Mathematical Immaturity - Calculus, Volume 2. 1.10 Exercises

Calculus, Volume 2: Multi-Variable Calculus and Linear Algebra with Applications to Differential Equations and Probability
Tom M. Apostol
Second Edition
1991
978-1-119-49676-2

1.10 Exercises

Let $P_n$ denote the linear space of all real polynomials of degree $\leq n,$ where $n$ is fixed. In each of Exercises 11 through 20, let $S$ denote the set of all polynomials $f$ in $P_n$ satisfying the condition given. Determine whether or not $S$ is a subspace of $P_n.$ If $S$ is a subspace, compute $\dim S.$

$f''(0) = 0.$
Recall from Section 1.6, Theorem 1.4, that a nonempty subset $S$ of a linear space $V$ is a subspace if and only if it satisfies the closure axioms:

$\text{Axiom 1.}\quad$Closure under addition. $\quad$ For every pair of elements $x$ and $y$ in $V$ there corresponds a unique element in $V$ called the sum of $x$ and $y,$ denoted by $x + y.$
$\text{Axiom 2.}\quad$Closure under multiplication by real numbers. $\quad$ For every $x$ in $V$ and every real number $a$ there corresponds an element in $V$ called the product of $a$ and $x,$ denoted by $ax.$

The dimension of a basis for a linear space is the number of elements in the basis.
Let $A$ and $B$ be polynomials of degree $\leq n$ defined as follows: \begin{align*} A &= \sum_{k = 0}^n a_k x^k \qquad B = \sum_{k = 0}^n b_k x^k \end{align*} where $a_1, ..., a_n$ and $b_1, ..., b_n$ are real coefficients. Their respective derivatives $A'$ and $B'$ are given by: \begin{align*} A' &= \sum_{k = 1}^n a_k x^{k-1} \qquad B' = \sum_{k = 1}^n b_k x^{k-1} \end{align*} and whose second derivatives are given by \begin{align*} A'' &= \sum_{k = 2}^n a_k x^{k-2} \qquad B' = \sum_{k = 2}^n b_k x^{k-2} \end{align*} Then, for $A$ and $B$ to be elements of $S,$ $A''(0)$ and $B''(0)$ must be zero. In other words, $a_2$ and $b_2$ must be zero. Taking the sum of $A$ and $B,$ we get \begin{align*} A + B &= \sum_{k = 0}^n a_k x^k + \sum_{k = 0}^n b_k x^k \\ &= \sum_{k = 0}^{n} (a_k + b_k)x^k \end{align*} Then, for $A + B$ to be an element of $S,$ $(A + B)''(0)$ must be $0.$ Differentiating twice with respect to $x,$ and setting $x = 0,$ we get: \begin{align*} (A + B)''(0) &= (a_2 + b_2) + \sum_{k = 2}^{n} (a_k + b_k)(0) \end{align*} But since $a_2 = b_2 = 0,$ $(A + B)'(0) = 0,$ satisfying closure under addition.

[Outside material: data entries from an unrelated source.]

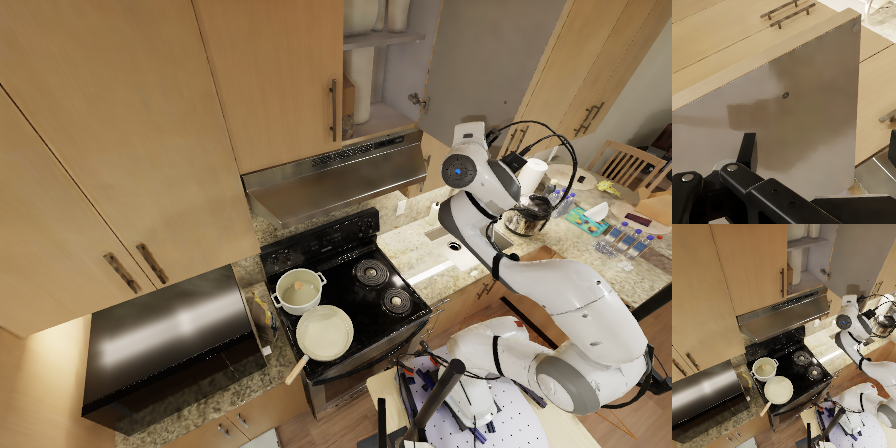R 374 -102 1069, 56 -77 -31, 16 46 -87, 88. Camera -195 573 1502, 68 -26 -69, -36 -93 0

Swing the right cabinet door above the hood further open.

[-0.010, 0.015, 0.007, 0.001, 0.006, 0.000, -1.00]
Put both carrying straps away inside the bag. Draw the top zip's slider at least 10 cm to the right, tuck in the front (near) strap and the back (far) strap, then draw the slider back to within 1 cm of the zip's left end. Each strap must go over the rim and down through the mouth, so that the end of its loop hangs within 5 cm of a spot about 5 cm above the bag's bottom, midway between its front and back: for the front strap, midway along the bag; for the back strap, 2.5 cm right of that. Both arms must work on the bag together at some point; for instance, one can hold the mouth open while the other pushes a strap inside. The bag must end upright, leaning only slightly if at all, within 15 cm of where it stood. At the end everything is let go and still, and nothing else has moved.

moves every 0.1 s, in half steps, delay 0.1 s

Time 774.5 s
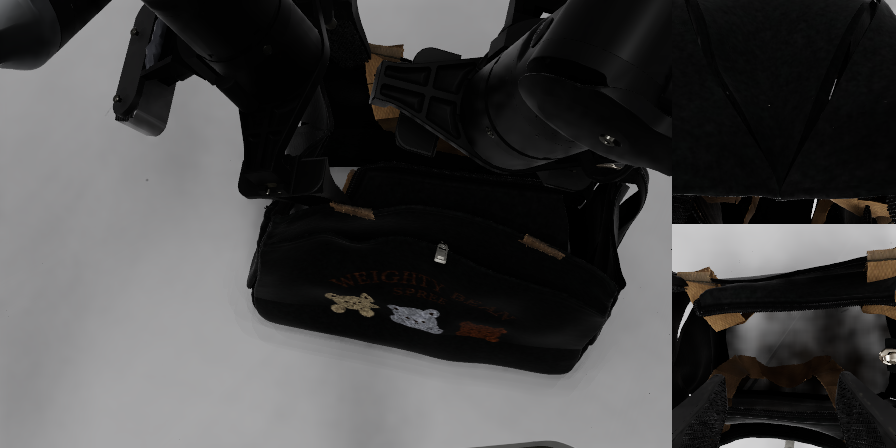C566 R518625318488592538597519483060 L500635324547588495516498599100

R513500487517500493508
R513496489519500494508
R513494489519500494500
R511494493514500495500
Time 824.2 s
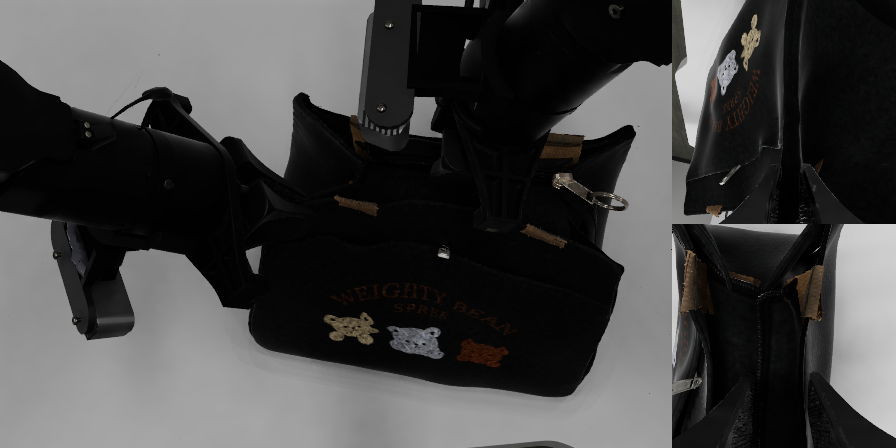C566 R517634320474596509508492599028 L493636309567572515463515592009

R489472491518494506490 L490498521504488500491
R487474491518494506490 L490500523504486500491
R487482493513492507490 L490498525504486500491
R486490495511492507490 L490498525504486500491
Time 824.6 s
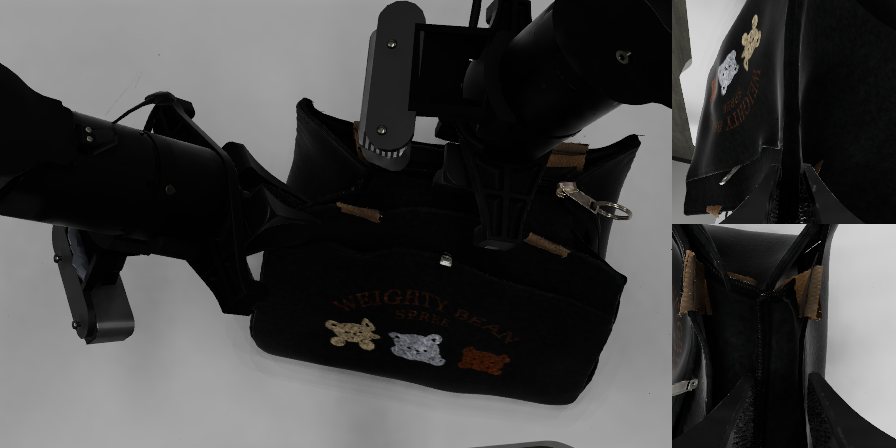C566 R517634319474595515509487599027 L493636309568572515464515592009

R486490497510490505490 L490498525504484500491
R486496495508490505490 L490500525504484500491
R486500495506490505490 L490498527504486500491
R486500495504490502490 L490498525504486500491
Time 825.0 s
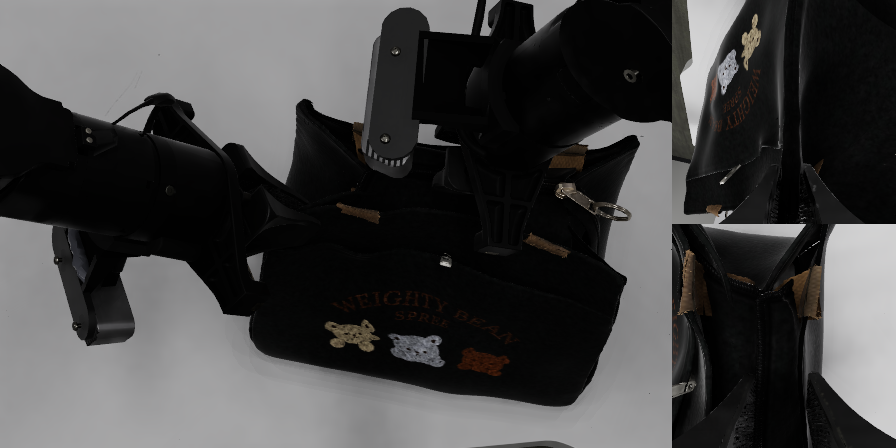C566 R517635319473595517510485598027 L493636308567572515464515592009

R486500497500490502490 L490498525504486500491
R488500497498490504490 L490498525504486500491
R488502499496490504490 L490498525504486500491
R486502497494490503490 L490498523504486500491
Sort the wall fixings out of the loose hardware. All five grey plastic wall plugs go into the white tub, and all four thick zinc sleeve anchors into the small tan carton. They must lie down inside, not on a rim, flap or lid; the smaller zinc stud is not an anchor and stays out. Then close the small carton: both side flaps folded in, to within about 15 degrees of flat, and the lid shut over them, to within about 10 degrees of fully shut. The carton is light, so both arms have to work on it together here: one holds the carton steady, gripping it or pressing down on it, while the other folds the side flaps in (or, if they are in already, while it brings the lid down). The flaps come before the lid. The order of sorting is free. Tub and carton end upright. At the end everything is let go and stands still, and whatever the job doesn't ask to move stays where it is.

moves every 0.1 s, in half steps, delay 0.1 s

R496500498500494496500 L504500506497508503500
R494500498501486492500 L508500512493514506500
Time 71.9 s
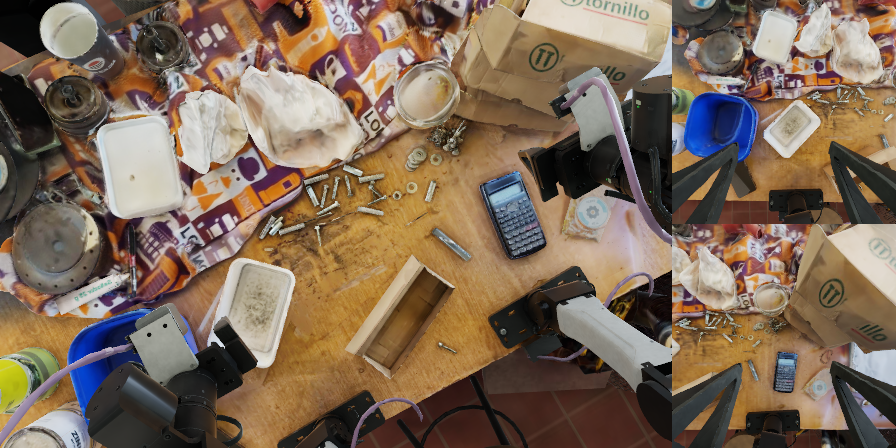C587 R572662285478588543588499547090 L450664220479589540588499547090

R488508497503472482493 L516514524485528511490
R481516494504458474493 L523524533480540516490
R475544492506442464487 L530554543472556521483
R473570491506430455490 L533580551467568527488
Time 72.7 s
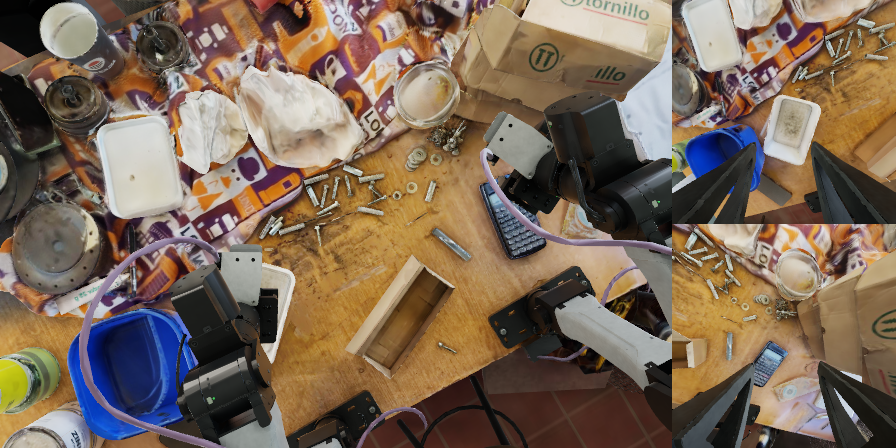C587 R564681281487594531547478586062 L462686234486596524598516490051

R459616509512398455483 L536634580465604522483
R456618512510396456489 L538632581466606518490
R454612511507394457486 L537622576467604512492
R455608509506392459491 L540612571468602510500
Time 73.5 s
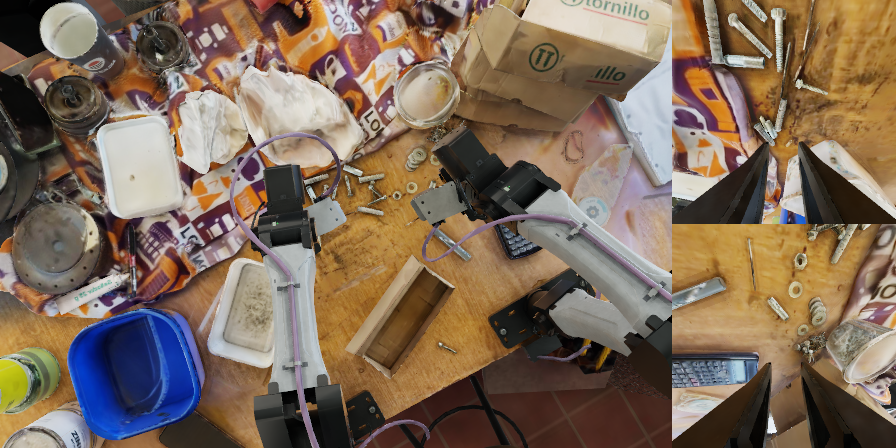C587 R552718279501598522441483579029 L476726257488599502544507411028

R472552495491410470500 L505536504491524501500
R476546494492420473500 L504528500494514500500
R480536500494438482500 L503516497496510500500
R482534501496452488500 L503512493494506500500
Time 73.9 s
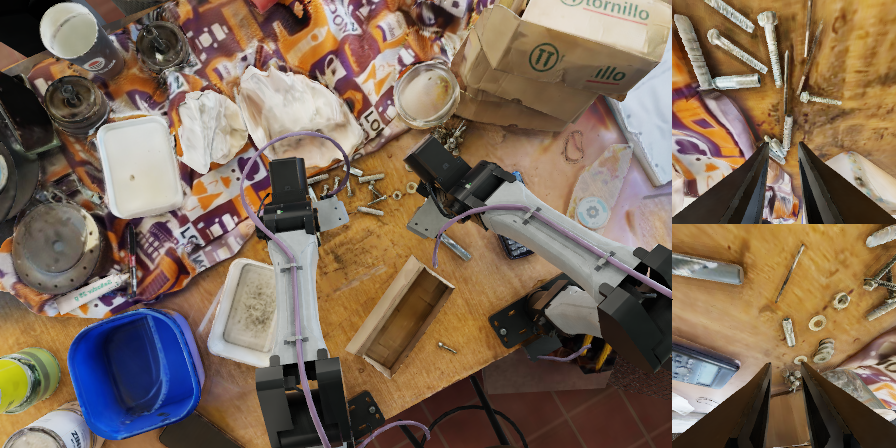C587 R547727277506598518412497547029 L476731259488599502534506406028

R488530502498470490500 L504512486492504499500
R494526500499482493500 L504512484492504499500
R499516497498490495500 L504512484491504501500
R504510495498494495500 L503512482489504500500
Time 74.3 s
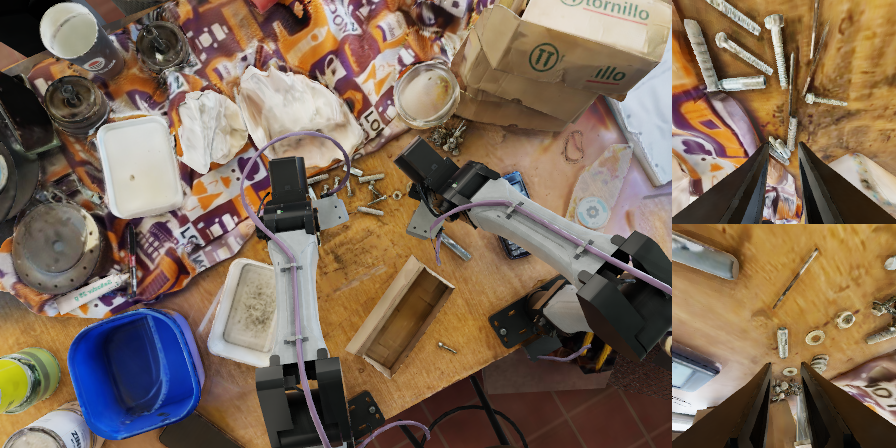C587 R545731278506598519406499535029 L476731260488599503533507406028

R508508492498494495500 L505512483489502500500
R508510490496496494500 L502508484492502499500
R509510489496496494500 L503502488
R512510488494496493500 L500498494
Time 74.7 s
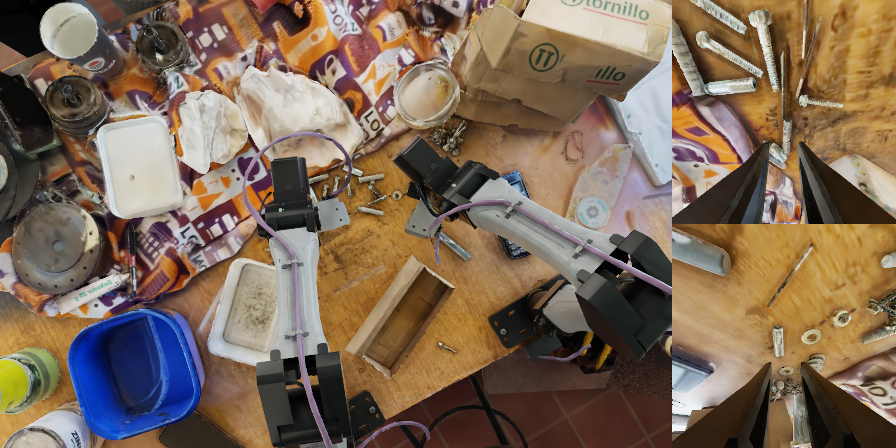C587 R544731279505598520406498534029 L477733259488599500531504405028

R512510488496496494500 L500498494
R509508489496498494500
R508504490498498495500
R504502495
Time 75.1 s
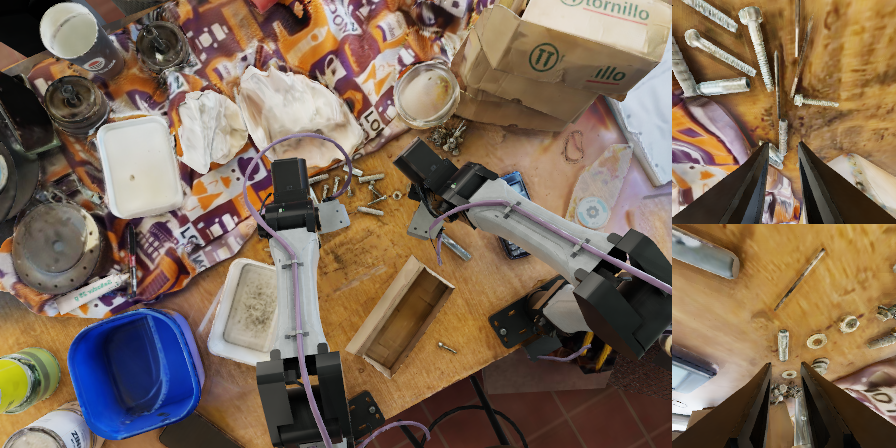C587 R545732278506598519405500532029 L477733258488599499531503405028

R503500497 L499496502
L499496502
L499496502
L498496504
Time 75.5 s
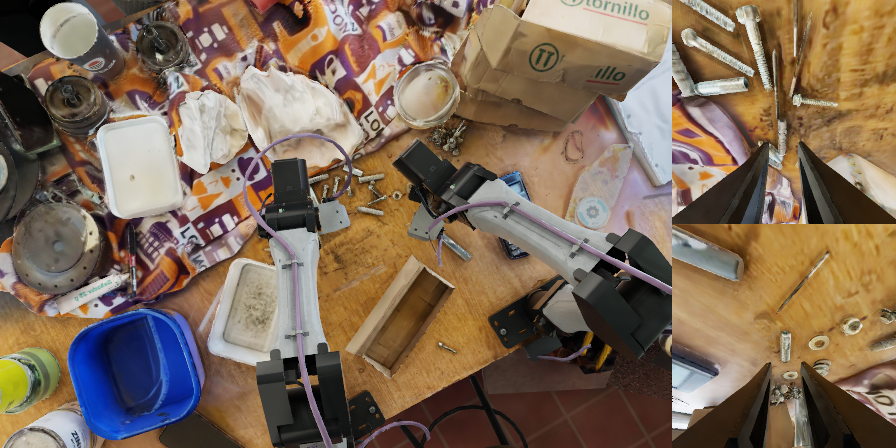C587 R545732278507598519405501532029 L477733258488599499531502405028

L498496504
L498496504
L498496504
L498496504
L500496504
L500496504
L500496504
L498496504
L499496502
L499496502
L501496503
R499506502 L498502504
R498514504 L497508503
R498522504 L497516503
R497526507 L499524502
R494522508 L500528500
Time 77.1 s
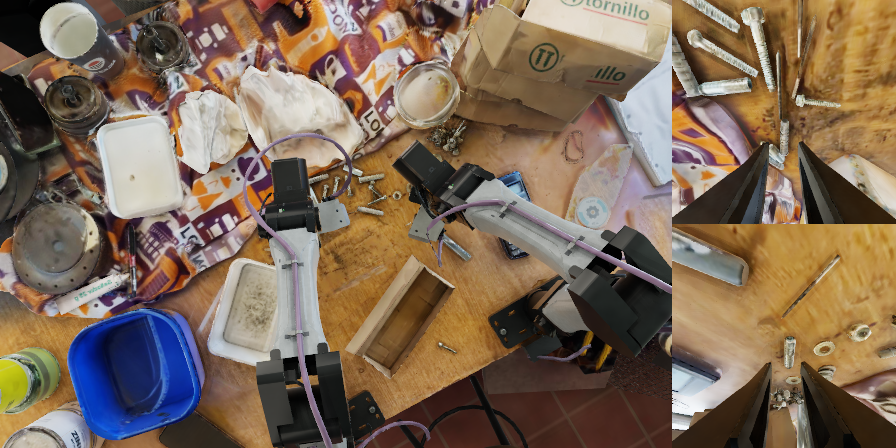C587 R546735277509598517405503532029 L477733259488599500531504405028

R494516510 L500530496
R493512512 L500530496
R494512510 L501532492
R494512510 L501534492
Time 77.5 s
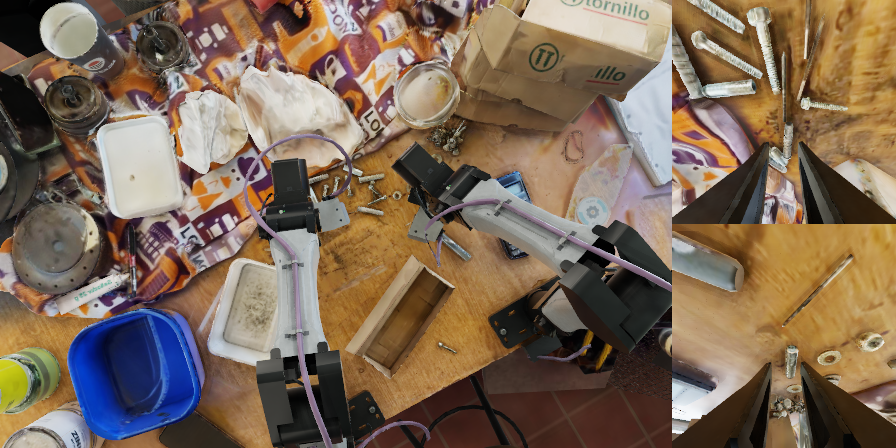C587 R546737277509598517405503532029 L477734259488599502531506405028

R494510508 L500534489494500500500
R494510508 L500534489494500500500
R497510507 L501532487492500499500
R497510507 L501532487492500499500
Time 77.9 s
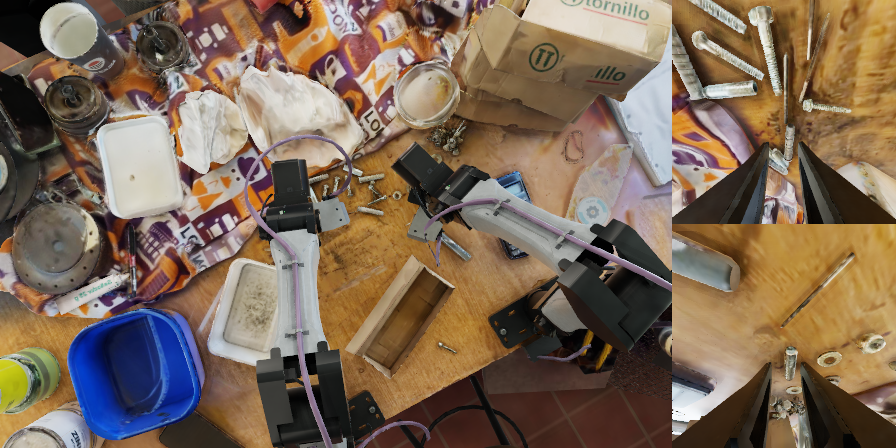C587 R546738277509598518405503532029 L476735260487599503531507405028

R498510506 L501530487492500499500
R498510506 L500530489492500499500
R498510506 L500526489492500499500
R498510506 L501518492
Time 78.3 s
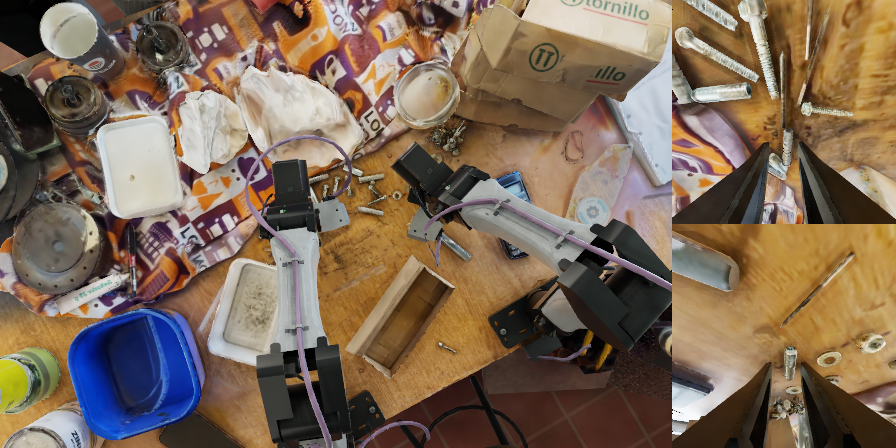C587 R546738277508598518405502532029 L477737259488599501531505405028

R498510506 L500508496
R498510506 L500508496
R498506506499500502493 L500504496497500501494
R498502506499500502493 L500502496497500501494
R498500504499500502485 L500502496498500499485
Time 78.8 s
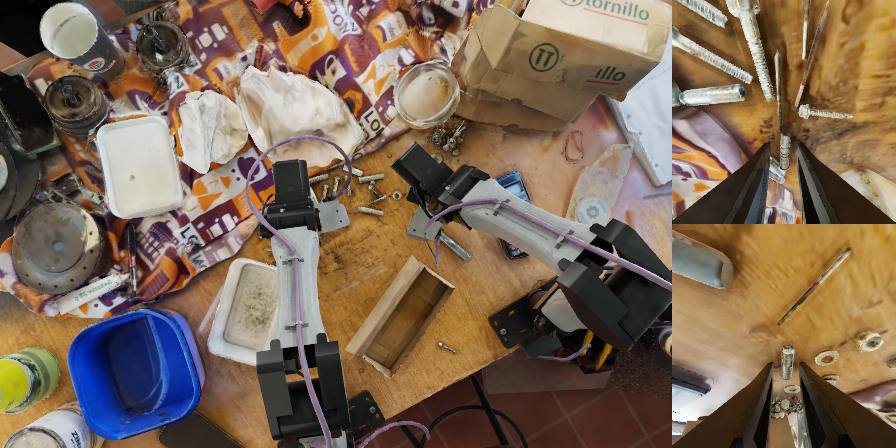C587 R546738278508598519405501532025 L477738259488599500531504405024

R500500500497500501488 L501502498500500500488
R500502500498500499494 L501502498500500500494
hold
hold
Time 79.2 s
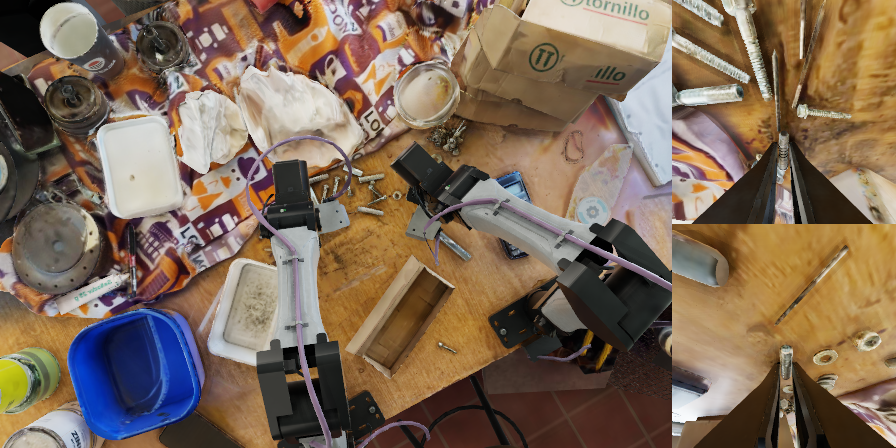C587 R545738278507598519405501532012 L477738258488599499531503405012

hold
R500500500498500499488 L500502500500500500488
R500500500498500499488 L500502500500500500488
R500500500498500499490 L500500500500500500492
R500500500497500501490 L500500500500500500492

Now, if we let $c$ be some real scalar, then the product $cA$ is given by \begin{align*} cA &= c\sum_{k = 0}^n a_k x^k \\ &= \sum_{k = 0}^n ca_k x^k \end{align*} Its second derivative $cA''$ evaluated at $x = 0$ is then \begin{align*} cA''(0) &= ca_2 + \sum_{k = 3}^n (ca_k)(0) \\ &= 0, \end{align*} satisfying closure under multiplication. As such, $S$ is a subspace of the linear space of real polynomials of degree $\leq n.$ To find the dimension of $S,$ we note that since $S$ is spanned by the independent set of $n$ elements $\{1, x, x^3, ..., x^n\},$ thus $\dim S = n. \quad \blacksquare$